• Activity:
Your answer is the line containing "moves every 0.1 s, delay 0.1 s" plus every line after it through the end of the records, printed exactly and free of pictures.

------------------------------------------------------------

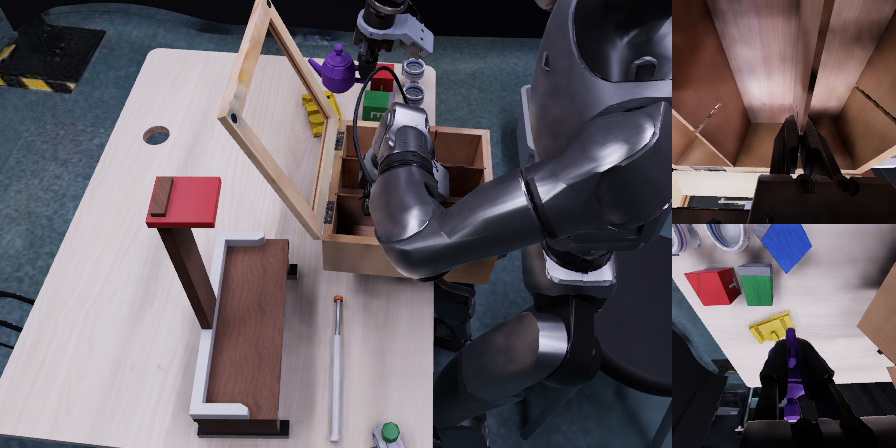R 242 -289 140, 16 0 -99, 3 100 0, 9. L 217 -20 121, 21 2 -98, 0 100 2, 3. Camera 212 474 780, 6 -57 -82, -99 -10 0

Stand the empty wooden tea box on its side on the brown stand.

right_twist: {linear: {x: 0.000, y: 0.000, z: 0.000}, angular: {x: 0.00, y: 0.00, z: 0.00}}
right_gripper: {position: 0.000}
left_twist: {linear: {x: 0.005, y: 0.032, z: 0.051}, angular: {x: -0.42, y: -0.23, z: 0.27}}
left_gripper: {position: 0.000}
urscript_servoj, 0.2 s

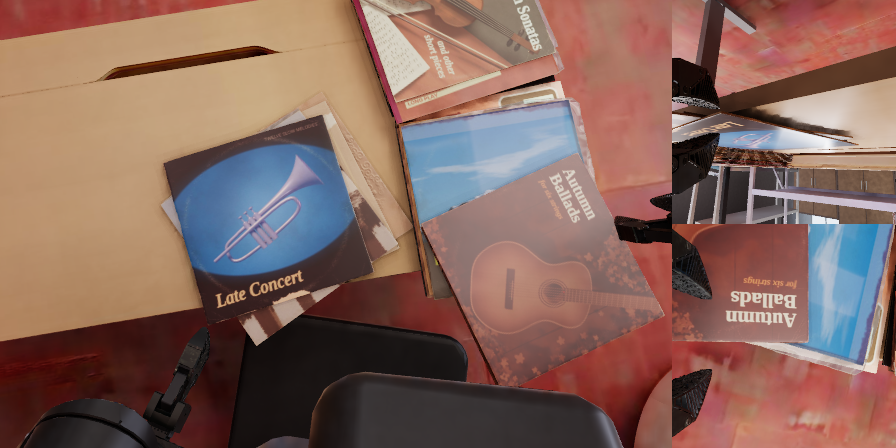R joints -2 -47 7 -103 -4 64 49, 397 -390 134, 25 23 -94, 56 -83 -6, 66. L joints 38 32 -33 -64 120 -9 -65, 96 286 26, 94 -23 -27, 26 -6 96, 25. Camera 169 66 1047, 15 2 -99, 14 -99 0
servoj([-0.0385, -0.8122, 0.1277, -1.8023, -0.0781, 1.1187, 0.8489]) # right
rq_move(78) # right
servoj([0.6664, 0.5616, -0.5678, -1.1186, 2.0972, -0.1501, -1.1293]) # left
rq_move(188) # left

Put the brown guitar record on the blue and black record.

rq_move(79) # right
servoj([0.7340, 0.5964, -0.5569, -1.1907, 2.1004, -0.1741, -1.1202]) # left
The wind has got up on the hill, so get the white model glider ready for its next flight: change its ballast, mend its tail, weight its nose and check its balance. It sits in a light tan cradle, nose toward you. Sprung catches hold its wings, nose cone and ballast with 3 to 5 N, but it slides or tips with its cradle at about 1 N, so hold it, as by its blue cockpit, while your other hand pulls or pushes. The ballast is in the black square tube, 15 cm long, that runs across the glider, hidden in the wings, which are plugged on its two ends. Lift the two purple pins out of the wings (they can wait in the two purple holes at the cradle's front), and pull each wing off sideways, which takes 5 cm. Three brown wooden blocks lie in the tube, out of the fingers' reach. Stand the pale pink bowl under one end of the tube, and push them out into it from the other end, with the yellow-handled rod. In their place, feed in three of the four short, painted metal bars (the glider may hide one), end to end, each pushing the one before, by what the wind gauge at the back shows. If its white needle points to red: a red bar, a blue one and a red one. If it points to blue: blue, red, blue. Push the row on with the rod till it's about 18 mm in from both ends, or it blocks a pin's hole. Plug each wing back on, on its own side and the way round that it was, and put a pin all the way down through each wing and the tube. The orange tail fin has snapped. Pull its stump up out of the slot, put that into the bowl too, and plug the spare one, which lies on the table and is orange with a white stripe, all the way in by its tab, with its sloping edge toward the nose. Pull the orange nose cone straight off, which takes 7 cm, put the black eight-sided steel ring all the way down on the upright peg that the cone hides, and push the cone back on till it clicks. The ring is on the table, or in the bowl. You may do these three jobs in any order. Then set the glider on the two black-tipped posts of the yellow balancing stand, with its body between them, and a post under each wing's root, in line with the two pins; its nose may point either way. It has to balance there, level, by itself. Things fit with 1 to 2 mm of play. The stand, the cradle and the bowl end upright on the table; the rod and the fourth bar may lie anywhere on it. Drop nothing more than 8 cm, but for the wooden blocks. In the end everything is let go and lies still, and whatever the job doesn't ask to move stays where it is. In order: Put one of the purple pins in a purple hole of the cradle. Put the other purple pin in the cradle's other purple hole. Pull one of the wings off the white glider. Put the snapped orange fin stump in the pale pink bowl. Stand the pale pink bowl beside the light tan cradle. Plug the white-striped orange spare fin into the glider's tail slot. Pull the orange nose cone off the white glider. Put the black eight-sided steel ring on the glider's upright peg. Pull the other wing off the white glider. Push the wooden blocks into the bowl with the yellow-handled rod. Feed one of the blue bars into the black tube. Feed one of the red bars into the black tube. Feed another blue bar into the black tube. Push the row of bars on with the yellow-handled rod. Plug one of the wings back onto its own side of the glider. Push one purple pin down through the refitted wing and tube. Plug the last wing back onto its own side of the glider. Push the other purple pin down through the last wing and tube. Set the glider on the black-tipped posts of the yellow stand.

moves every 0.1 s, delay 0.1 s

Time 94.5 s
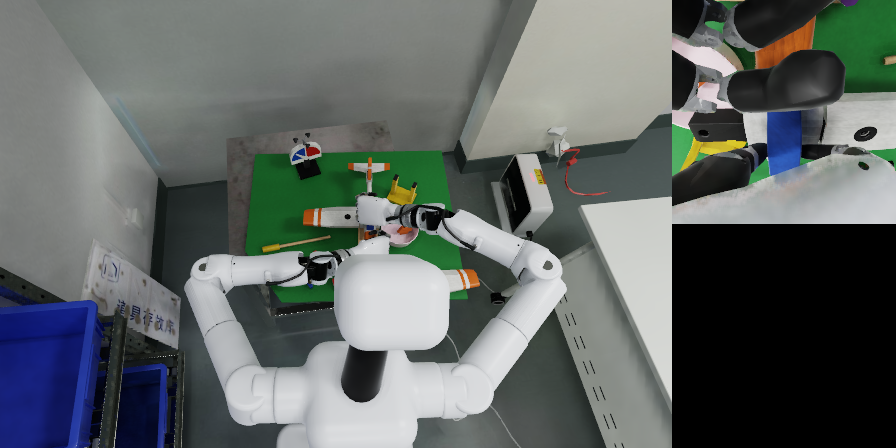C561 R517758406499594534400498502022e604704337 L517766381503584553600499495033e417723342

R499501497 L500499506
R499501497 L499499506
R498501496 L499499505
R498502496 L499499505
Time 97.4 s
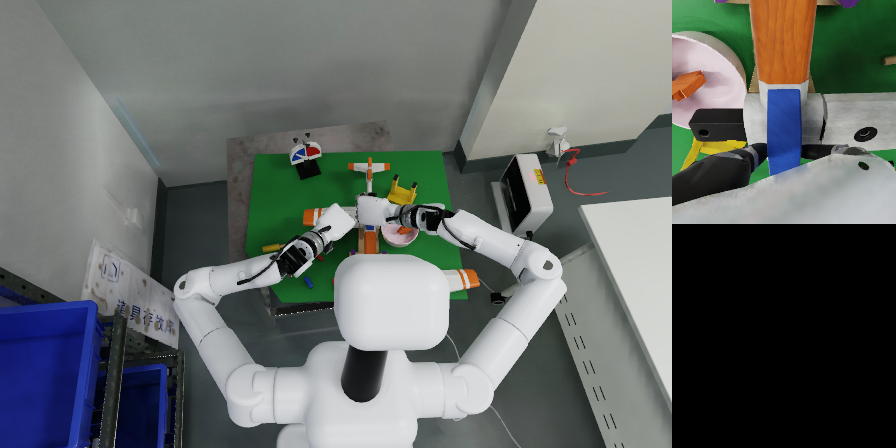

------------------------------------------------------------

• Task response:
moves every 0.1 s, delay 0.1 s

Time 94.5 s
C561 R517758406499594534400498502022e604704337 L517766381503584553600499495033e417723342

R499501497 L500499506
R499501497 L499499506
R498501496 L499499505
R498502496 L499499505
Time 97.4 s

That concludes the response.